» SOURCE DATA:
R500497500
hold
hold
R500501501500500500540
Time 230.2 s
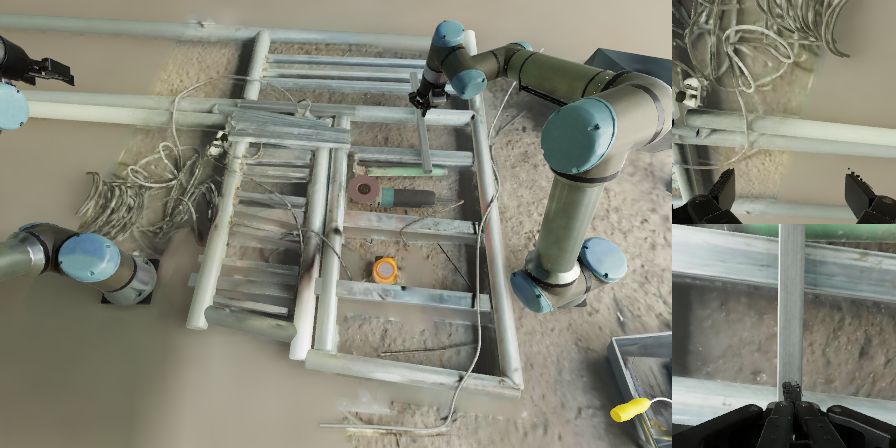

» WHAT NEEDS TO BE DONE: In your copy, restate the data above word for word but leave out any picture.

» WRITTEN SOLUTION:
R500497500
hold
hold
R500501501500500500540
Time 230.2 s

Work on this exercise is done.